The number one cause of death in the Israeli army is loss of blood in the time between when a soldier is injured and when the soldier gets to the hospital for treatment, explained Shanwald. Carrying blood around in the army can be problematic because it needs to be stored at about four degrees Celsius (39 degrees Fahrenheit), but when utilized, the blood needs to be warmed to body temperature.
Usually, the blood is stored in coolers, while a separate device is generally used to warm up the blood. Carrying around all of those containers can, however, be cumbersome.
Additionally, blood is sometimes wasted, because once it is released to an army unit it is often not taken back by the blood bank, which assumes that at some point the blood will have exceeded the proper temperature and become unusable.
So Shanwald has created a kit that she says could both keep the blood cool and heat it up to the appropriate temperature when needed.
The BCarrier has two compartments: one to cool the blood, and one to heat it, all in the same container.
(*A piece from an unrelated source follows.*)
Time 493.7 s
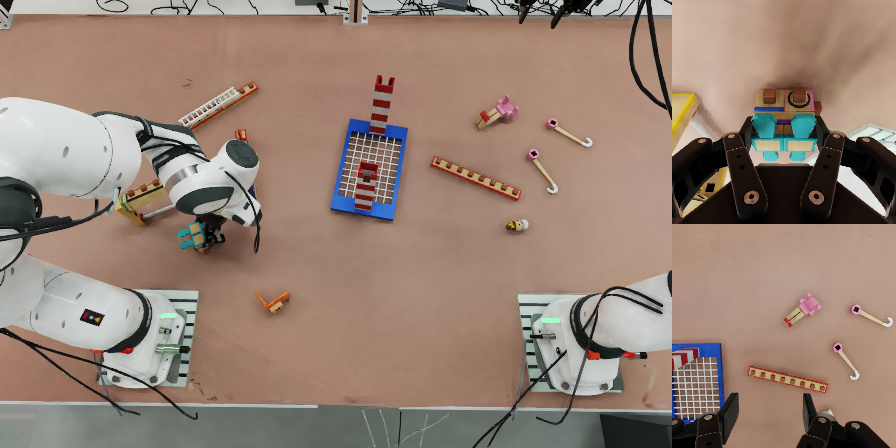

The blood, stored in a tube, stays cold because of cooling strips Shanwald has created that work in a similar way to NanoCool. NanoCool, used by FedEx, is an evaporative cooling technology in the form of a white plastic box that evaporates water over time to keep packages cold.
Shanwald’s strips use that same type of technology to keep the blood cold in the BCarrier. The user takes the strip and breaks it like a glow stick, which generates cold air. Once the strips are put into the compartment, the cold lasts for 24 hours, after which the user can put in more strips and keep the blood cold for more time, if needed.
When soldiers wants to heat up the blood, they pull open the top part of the device, and a new compartment is exposed with buttons that heat up the blood. When the button is pressed, the tube with the blood is heated up with electricity, generated by a battery. Because that compartment is completely hidden until the soldier opens it up, there is no concern that the heating device will be activated in a soldier’s bag before the time the blood is needed, explained Shanwald.
The device also has a screen that displays the temperature at which the blood has been stored, so that blood doesn’t get unnecessarily thrown away.
The IDF knows about Shanwald’s device because she worked with officers to create it, she said. But she does not know when or if the IDF will use her technology, due to the expense and other factors.
Still, she hopes that the technology will be able to save lives in the future.